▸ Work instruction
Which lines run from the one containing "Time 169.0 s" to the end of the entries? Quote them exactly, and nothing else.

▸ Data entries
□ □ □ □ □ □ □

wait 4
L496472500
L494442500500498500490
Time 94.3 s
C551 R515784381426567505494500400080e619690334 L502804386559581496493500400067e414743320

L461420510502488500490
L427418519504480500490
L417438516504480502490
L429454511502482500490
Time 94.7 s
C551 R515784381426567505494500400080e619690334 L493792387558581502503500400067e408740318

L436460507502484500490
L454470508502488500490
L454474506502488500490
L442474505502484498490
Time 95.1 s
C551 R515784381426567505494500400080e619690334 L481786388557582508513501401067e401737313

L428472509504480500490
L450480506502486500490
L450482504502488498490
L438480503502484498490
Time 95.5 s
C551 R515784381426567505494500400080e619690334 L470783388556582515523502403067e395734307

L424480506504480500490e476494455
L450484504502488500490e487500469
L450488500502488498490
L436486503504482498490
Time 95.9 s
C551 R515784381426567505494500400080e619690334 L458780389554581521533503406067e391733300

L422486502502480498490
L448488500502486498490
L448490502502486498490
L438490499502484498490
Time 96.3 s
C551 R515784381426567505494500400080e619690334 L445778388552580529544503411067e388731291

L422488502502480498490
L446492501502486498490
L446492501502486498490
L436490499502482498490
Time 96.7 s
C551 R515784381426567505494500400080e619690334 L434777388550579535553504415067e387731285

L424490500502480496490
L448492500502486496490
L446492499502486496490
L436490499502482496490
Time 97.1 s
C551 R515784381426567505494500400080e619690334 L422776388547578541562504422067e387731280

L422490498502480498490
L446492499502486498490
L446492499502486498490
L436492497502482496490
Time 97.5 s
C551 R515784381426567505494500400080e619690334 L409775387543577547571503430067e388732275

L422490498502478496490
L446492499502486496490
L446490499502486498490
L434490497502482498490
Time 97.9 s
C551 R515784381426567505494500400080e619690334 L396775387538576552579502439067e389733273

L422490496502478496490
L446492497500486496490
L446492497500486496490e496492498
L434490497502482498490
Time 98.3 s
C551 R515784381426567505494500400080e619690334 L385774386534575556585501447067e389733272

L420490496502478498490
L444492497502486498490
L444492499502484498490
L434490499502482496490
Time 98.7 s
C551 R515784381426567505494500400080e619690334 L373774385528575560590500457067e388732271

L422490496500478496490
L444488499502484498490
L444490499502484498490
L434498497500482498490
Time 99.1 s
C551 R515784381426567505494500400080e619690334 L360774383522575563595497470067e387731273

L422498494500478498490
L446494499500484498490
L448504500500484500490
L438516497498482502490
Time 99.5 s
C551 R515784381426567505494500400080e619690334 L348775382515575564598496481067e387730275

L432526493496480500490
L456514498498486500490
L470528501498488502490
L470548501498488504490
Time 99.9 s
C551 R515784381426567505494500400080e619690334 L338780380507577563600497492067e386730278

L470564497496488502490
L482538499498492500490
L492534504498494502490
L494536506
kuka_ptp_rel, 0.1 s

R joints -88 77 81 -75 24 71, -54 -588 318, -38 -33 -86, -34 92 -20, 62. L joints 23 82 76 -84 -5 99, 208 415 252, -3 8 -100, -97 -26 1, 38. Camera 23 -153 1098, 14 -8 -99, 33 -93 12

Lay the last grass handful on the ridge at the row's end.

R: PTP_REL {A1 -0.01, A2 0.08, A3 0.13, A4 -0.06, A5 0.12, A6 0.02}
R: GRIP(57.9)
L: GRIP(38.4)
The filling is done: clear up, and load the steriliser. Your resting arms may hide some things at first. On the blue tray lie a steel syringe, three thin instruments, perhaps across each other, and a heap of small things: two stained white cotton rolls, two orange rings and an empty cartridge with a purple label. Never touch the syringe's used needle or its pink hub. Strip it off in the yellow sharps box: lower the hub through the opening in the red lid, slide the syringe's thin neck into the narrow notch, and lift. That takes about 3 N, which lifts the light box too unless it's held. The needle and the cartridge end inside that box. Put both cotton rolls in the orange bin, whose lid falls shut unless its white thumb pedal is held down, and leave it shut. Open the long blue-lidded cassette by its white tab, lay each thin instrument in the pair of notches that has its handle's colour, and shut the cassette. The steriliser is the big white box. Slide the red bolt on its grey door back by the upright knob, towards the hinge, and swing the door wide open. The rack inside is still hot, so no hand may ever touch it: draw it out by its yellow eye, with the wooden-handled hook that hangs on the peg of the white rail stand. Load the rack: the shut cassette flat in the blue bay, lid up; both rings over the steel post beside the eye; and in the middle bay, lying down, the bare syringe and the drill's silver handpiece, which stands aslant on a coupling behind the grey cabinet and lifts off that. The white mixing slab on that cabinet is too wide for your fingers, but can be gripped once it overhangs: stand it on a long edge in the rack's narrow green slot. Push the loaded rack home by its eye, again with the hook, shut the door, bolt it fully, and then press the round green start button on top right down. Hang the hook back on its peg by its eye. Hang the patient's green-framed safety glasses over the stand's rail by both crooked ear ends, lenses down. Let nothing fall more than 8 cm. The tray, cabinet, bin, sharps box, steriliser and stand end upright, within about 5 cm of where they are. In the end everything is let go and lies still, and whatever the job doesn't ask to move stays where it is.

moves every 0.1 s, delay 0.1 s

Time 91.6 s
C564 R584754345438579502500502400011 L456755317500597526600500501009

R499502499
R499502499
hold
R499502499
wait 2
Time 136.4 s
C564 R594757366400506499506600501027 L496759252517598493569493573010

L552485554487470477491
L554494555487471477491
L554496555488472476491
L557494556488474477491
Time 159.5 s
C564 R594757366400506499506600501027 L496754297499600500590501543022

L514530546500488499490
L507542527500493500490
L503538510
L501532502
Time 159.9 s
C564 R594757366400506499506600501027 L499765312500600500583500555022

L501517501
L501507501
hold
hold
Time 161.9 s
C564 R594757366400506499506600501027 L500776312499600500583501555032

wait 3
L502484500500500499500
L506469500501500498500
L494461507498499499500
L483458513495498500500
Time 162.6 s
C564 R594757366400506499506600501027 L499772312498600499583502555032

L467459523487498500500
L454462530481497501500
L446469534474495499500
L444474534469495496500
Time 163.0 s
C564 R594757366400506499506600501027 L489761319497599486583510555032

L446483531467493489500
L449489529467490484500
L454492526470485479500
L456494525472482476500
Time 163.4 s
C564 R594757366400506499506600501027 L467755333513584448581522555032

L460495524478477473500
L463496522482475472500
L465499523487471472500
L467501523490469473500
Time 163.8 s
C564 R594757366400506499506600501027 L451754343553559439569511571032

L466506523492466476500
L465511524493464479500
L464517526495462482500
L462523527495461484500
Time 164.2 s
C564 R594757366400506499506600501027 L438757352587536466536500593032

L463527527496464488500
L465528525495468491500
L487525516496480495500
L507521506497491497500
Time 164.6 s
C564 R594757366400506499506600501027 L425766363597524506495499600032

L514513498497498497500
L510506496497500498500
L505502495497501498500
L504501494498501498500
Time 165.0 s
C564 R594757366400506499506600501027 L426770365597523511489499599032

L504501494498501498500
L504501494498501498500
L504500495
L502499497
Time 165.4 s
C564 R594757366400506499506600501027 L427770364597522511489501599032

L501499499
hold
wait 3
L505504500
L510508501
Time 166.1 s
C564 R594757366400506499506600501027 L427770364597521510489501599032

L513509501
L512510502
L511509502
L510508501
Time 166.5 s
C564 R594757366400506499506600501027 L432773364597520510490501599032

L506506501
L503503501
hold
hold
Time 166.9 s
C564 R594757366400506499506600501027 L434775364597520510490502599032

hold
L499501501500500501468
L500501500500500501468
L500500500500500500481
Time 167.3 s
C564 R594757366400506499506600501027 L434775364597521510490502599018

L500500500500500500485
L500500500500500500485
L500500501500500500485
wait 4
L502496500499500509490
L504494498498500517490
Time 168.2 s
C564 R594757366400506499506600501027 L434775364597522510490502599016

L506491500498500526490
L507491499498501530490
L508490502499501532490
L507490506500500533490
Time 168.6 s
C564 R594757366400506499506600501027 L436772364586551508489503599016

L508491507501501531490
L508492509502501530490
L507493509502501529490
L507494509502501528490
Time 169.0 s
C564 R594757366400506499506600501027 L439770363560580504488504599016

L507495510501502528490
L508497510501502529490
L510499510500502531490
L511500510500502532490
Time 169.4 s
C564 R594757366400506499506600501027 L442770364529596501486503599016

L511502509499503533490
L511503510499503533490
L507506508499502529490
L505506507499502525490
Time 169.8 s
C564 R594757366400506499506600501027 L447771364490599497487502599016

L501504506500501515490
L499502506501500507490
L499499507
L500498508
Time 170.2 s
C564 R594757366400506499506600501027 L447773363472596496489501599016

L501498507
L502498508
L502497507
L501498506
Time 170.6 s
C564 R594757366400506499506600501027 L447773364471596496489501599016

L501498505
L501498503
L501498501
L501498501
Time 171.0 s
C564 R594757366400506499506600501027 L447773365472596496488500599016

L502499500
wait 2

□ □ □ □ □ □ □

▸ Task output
Time 169.0 s
C564 R594757366400506499506600501027 L439770363560580504488504599016

L507495510501502528490
L508497510501502529490
L510499510500502531490
L511500510500502532490
Time 169.4 s
C564 R594757366400506499506600501027 L442770364529596501486503599016

L511502509499503533490
L511503510499503533490
L507506508499502529490
L505506507499502525490
Time 169.8 s
C564 R594757366400506499506600501027 L447771364490599497487502599016

L501504506500501515490
L499502506501500507490
L499499507
L500498508
Time 170.2 s
C564 R594757366400506499506600501027 L447773363472596496489501599016

L501498507
L502498508
L502497507
L501498506
Time 170.6 s
C564 R594757366400506499506600501027 L447773364471596496489501599016

L501498505
L501498503
L501498501
L501498501
Time 171.0 s
C564 R594757366400506499506600501027 L447773365472596496488500599016

L502499500
wait 2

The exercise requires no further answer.